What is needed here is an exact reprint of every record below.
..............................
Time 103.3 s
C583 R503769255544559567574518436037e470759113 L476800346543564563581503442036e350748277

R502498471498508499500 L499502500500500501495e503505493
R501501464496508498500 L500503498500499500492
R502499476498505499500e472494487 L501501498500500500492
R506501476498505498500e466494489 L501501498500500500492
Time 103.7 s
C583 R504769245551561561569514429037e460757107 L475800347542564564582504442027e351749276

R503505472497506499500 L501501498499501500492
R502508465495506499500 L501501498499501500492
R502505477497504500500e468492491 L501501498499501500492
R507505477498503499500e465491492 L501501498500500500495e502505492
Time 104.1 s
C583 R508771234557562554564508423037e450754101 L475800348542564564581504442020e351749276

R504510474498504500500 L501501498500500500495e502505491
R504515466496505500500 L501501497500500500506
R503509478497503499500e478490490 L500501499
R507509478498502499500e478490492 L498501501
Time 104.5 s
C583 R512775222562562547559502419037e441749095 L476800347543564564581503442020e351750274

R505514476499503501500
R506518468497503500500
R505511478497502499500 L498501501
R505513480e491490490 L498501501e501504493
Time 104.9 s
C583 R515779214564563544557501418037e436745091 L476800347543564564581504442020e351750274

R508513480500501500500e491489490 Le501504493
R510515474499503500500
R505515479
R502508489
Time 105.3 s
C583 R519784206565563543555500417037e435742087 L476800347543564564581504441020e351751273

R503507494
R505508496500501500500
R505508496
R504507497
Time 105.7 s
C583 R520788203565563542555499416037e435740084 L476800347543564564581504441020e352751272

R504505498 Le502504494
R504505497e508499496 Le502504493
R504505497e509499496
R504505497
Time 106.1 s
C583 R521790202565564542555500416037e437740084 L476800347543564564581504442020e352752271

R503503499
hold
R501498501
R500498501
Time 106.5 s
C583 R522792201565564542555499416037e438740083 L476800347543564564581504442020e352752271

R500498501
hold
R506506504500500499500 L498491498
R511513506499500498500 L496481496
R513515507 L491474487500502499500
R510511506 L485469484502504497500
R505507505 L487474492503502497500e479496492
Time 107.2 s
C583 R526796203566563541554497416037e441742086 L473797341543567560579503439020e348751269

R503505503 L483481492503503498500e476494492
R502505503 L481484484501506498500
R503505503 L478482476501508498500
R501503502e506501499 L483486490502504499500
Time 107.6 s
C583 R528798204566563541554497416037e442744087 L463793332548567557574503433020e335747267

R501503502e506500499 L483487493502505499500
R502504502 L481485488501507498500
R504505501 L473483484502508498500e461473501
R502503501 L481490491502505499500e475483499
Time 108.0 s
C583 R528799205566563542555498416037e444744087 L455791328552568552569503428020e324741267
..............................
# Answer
Time 103.3 s
C583 R503769255544559567574518436037e470759113 L476800346543564563581503442036e350748277

R502498471498508499500 L499502500500500501495e503505493
R501501464496508498500 L500503498500499500492
R502499476498505499500e472494487 L501501498500500500492
R506501476498505498500e466494489 L501501498500500500492
Time 103.7 s
C583 R504769245551561561569514429037e460757107 L475800347542564564582504442027e351749276

R503505472497506499500 L501501498499501500492
R502508465495506499500 L501501498499501500492
R502505477497504500500e468492491 L501501498499501500492
R507505477498503499500e465491492 L501501498500500500495e502505492
Time 104.1 s
C583 R508771234557562554564508423037e450754101 L475800348542564564581504442020e351749276

R504510474498504500500 L501501498500500500495e502505491
R504515466496505500500 L501501497500500500506
R503509478497503499500e478490490 L500501499
R507509478498502499500e478490492 L498501501
Time 104.5 s
C583 R512775222562562547559502419037e441749095 L476800347543564564581503442020e351750274

R505514476499503501500
R506518468497503500500
R505511478497502499500 L498501501
R505513480e491490490 L498501501e501504493
Time 104.9 s
C583 R515779214564563544557501418037e436745091 L476800347543564564581504442020e351750274

R508513480500501500500e491489490 Le501504493
R510515474499503500500
R505515479
R502508489
Time 105.3 s
C583 R519784206565563543555500417037e435742087 L476800347543564564581504441020e351751273

R503507494
R505508496500501500500
R505508496
R504507497
Time 105.7 s
C583 R520788203565563542555499416037e435740084 L476800347543564564581504441020e352751272

R504505498 Le502504494
R504505497e508499496 Le502504493
R504505497e509499496
R504505497
Time 106.1 s
C583 R521790202565564542555500416037e437740084 L476800347543564564581504442020e352752271

R503503499
hold
R501498501
R500498501
Time 106.5 s
C583 R522792201565564542555499416037e438740083 L476800347543564564581504442020e352752271

R500498501
hold
R506506504500500499500 L498491498
R511513506499500498500 L496481496
R513515507 L491474487500502499500
R510511506 L485469484502504497500
R505507505 L487474492503502497500e479496492
Time 107.2 s
C583 R526796203566563541554497416037e441742086 L473797341543567560579503439020e348751269

R503505503 L483481492503503498500e476494492
R502505503 L481484484501506498500
R503505503 L478482476501508498500
R501503502e506501499 L483486490502504499500
Time 107.6 s
C583 R528798204566563541554497416037e442744087 L463793332548567557574503433020e335747267

R501503502e506500499 L483487493502505499500
R502504502 L481485488501507498500
R504505501 L473483484502508498500e461473501
R502503501 L481490491502505499500e475483499
Time 108.0 s
C583 R528799205566563542555498416037e444744087 L455791328552568552569503428020e324741267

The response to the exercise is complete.